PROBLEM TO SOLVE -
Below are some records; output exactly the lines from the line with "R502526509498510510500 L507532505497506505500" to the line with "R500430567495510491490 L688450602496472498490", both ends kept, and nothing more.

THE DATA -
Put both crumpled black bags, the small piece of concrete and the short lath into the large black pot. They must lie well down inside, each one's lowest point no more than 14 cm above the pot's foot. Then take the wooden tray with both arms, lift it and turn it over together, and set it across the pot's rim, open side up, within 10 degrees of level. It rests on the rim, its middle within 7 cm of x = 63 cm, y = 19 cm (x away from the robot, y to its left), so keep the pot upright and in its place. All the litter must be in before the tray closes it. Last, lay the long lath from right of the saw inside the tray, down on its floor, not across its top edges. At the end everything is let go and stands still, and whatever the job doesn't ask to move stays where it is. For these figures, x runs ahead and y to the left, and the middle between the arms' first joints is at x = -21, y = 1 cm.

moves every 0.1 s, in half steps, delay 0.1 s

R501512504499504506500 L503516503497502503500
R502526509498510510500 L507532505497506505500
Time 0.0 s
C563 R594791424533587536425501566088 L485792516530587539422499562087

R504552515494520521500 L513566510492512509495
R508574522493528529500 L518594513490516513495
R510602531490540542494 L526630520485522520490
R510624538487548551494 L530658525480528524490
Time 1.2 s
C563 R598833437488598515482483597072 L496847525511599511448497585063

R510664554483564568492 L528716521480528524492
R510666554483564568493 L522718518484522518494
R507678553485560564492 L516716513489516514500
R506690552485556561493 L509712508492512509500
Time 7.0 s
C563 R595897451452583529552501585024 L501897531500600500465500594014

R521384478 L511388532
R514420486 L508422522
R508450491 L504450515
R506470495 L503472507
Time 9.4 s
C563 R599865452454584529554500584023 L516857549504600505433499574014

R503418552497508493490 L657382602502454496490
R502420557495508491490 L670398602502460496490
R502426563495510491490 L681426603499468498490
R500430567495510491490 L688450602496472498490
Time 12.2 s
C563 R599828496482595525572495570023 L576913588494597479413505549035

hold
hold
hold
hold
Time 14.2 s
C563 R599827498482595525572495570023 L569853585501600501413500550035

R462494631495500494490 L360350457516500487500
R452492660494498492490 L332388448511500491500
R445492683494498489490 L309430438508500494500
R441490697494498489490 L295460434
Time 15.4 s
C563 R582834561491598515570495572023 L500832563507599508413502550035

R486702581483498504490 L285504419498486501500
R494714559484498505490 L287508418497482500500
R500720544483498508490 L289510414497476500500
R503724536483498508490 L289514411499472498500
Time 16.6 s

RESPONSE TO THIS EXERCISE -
R502526509498510510500 L507532505497506505500
Time 0.0 s
C563 R594791424533587536425501566088 L485792516530587539422499562087

R504552515494520521500 L513566510492512509495
R508574522493528529500 L518594513490516513495
R510602531490540542494 L526630520485522520490
R510624538487548551494 L530658525480528524490
Time 1.2 s
C563 R598833437488598515482483597072 L496847525511599511448497585063

R510664554483564568492 L528716521480528524492
R510666554483564568493 L522718518484522518494
R507678553485560564492 L516716513489516514500
R506690552485556561493 L509712508492512509500
Time 7.0 s
C563 R595897451452583529552501585024 L501897531500600500465500594014

R521384478 L511388532
R514420486 L508422522
R508450491 L504450515
R506470495 L503472507
Time 9.4 s
C563 R599865452454584529554500584023 L516857549504600505433499574014

R503418552497508493490 L657382602502454496490
R502420557495508491490 L670398602502460496490
R502426563495510491490 L681426603499468498490
R500430567495510491490 L688450602496472498490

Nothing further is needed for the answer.